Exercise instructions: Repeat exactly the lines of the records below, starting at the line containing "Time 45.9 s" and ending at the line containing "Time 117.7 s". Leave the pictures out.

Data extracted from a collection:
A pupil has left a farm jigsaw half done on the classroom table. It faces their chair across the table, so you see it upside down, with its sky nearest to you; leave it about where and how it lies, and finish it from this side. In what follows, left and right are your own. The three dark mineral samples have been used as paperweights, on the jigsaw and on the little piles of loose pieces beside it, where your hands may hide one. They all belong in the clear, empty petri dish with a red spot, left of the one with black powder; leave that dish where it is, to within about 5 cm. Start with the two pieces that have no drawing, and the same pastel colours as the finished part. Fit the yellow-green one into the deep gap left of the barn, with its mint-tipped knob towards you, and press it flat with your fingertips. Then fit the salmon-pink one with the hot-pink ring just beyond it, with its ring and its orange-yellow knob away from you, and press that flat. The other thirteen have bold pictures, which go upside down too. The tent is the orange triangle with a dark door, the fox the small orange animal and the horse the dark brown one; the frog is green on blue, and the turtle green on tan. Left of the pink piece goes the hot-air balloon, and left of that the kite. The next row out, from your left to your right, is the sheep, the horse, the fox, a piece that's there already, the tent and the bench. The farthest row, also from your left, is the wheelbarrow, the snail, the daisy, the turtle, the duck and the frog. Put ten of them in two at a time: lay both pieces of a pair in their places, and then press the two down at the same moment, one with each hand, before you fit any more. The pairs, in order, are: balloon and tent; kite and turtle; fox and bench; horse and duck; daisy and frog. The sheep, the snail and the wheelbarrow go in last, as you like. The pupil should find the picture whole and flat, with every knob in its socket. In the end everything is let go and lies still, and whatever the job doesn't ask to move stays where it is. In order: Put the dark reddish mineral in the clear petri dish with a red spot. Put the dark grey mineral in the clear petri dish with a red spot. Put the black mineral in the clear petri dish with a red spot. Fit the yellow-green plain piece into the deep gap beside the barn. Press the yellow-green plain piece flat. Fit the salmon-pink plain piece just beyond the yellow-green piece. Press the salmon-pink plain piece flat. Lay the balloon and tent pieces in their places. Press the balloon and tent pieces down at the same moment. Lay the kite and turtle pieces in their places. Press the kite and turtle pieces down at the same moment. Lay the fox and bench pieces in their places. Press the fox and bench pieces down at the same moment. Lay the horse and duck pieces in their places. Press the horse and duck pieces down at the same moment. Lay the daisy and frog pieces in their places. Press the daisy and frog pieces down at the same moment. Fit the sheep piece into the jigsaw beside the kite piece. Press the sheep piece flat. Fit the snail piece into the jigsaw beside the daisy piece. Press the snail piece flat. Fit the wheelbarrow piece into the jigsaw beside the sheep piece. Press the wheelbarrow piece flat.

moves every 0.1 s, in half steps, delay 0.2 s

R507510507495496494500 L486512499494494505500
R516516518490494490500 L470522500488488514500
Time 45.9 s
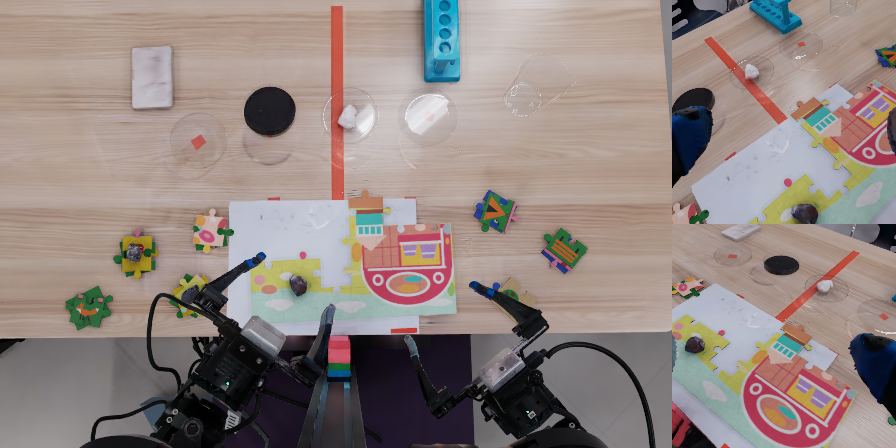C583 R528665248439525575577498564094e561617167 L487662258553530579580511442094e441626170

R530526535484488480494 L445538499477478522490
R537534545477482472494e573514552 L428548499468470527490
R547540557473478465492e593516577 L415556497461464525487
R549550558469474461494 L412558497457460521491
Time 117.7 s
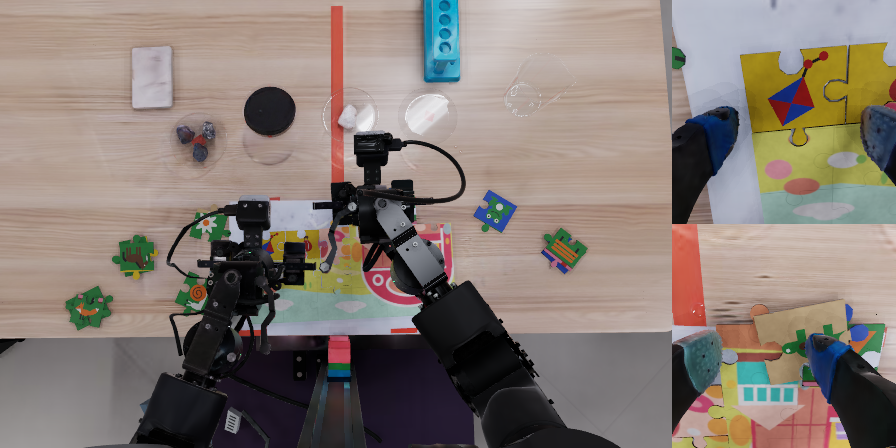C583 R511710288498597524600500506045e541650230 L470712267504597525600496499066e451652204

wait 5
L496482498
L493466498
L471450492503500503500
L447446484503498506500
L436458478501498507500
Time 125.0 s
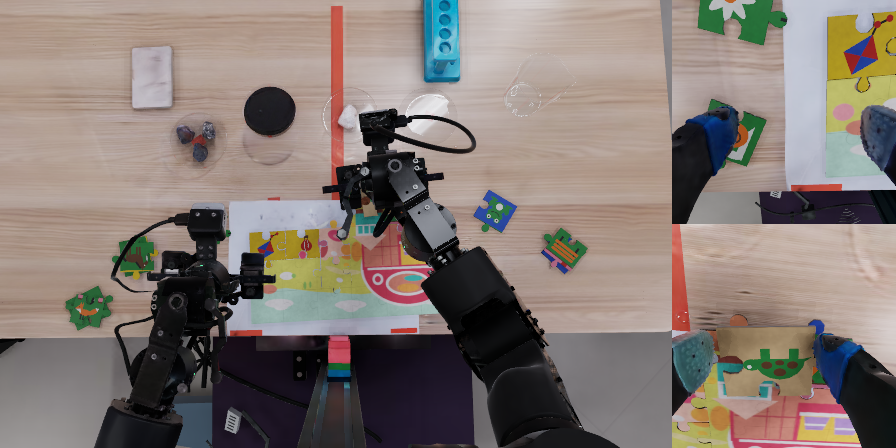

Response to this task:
Time 45.9 s
C583 R528665248439525575577498564094e561617167 L487662258553530579580511442094e441626170

R530526535484488480494 L445538499477478522490
R537534545477482472494e573514552 L428548499468470527490
R547540557473478465492e593516577 L415556497461464525487
R549550558469474461494 L412558497457460521491
Time 117.7 s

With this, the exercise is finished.